63 N.Y.S. 1071

CRAGIN v. O’CONNELL et al.

(Supreme Court, Appellate Division, First Department.

April 20, 1900.)

1. Pleading — Complaint—Motion to Dismiss.

A motion to dismiss a complaint for insufficiency is to be regarded as made on the pleadings, and will not be granted where the insufficiency is supplied by the answer.

2. Contract of Sale — Time—Indefiniteness.

Where, in a contract for the purchase and sale of shares of stock, there was no fixed time within which the stock was to be taken, the law implies that it should be taken within a reasonable time.

3. Same — Action for Price.

A seller of personal property may retain possession of it as security till payment is made, and sue for the contract price.

Appeal from trial term, New York county.

Action by Edwin M. Or agin against James O’Connell and another. From a judgment in favor of plaintiff, defendants appeal.

Affirmed.

Argued before VAN BRUNT, P. J., and RUMSEY, McLAUGHLIN, PATTERSON, and O’BRIEN, JJ.

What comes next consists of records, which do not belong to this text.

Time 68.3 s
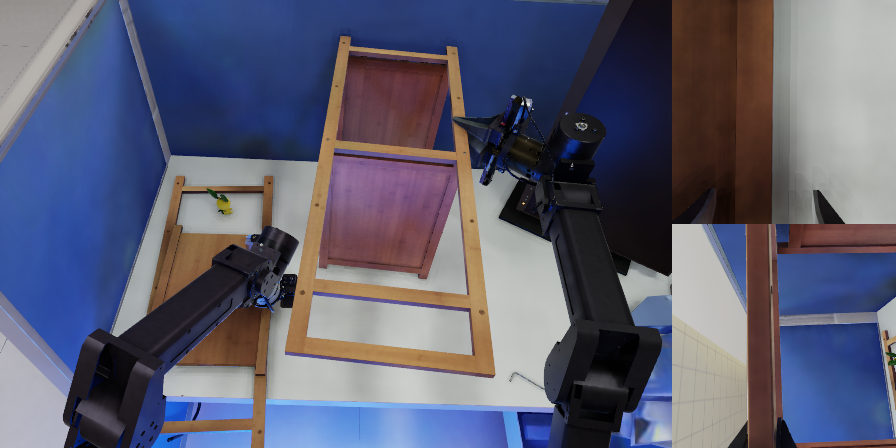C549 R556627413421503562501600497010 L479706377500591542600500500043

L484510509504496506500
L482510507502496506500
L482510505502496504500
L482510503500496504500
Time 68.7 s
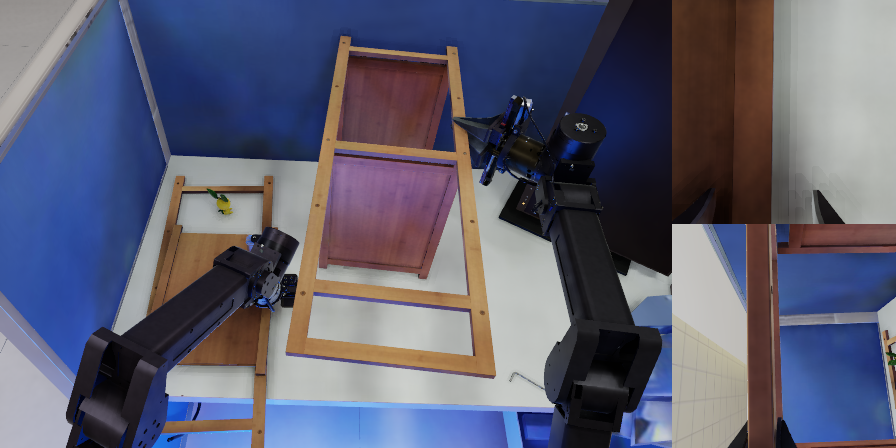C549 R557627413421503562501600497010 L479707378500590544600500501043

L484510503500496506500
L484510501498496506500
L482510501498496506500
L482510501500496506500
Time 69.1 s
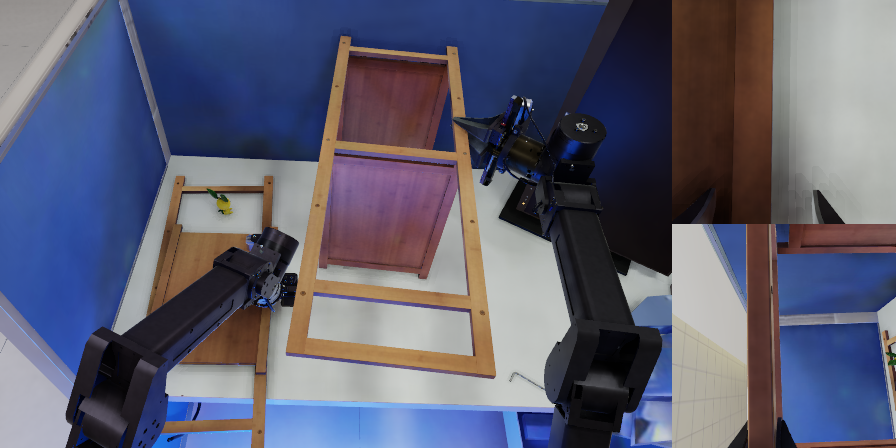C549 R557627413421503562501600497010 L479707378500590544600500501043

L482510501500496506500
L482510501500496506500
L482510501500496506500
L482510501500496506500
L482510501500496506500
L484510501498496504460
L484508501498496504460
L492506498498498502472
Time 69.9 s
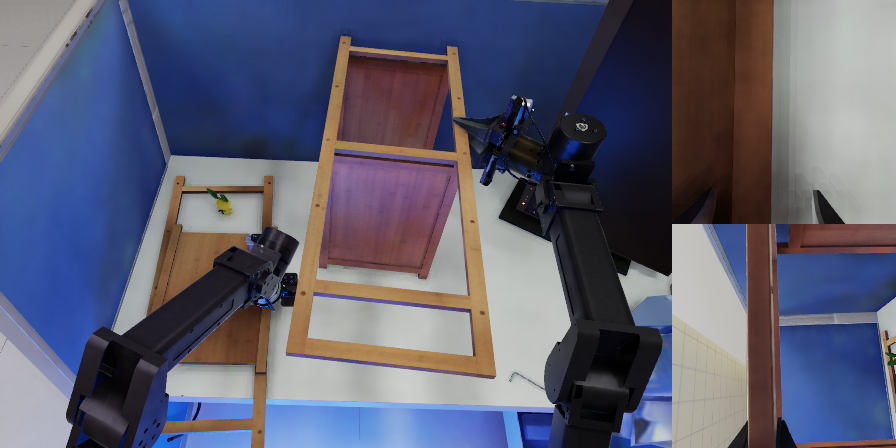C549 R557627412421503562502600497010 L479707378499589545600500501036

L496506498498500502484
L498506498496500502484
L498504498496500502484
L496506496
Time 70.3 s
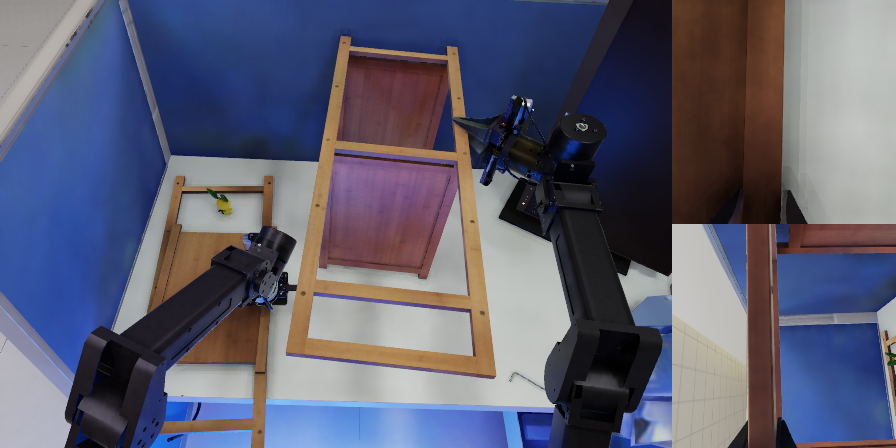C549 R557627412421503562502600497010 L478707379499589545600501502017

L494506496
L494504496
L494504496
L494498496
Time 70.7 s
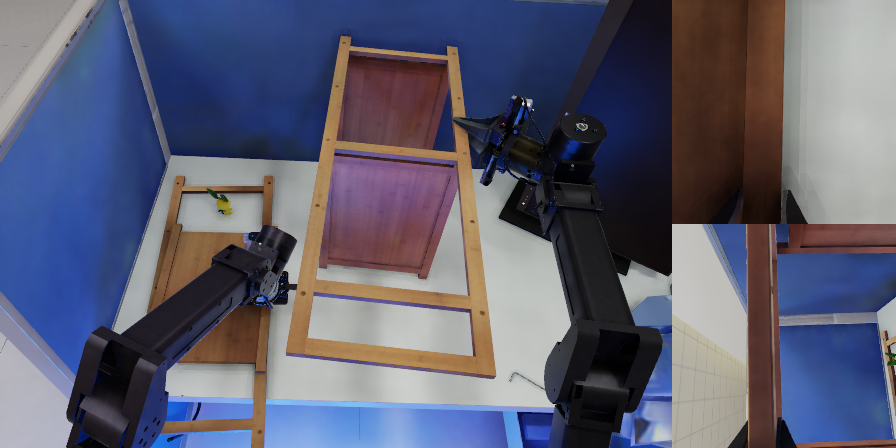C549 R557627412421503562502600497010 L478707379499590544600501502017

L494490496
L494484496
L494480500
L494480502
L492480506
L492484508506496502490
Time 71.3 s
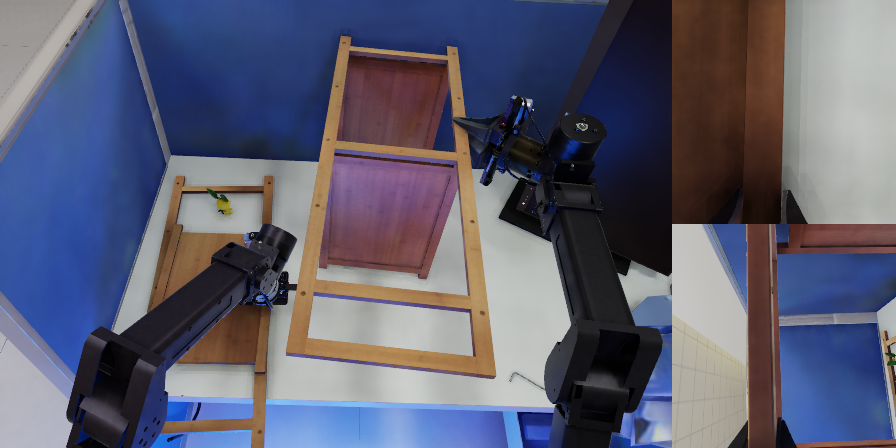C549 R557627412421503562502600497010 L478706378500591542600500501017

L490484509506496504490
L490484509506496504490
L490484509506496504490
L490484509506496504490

Michael J. Scanlon, for appellants.

William V. Rowe, for respondent.

PATTERSON, J.

The plaintiff sued to recover for the breach of a contract for the sale of 45 shares of the capital stock of the O’Connell & Hillery Lime & Marble-Dust Company. In the complaint the plaintiff sets forth the making of the contract, which was in writing, and states that he “agreed to sell to the defendants forty-five shares of the capital stock of the O’Connell & Hillery Lime & Marble-Dust Company, of the par value of $100 per share, together with any dividends accrued or to accrue thereon, for the sum of $4,500, and interest on said sum at the rate of six per cent, per annum from the dates on which the plaintiff herein purchased said stock to the date of the delivery of said stock to the defendants herein; such agreement to be performed within a reasonable time.” The complaint then proceeds 'to set forth that no dividends were ever paid on the stock; *1072that the plaintiff has at all times since the making of the contract been able, willing, and ready to deliver the shares pursuant to the contract, and at divers times has tendered them to the defendants, and has frequently made demand upon them to perform their obligations as in said contract agreed and provided, and, although a reasonable time for the performance of the contract has long since elapsed, the defendants have wholly neglected and refused, and still neglect and refuse, to receive the shares and pay for them, except that $150 was paid in June, 1897, on account of the agreed price. Judgment was demanded for the balance of the purchase price, with interest.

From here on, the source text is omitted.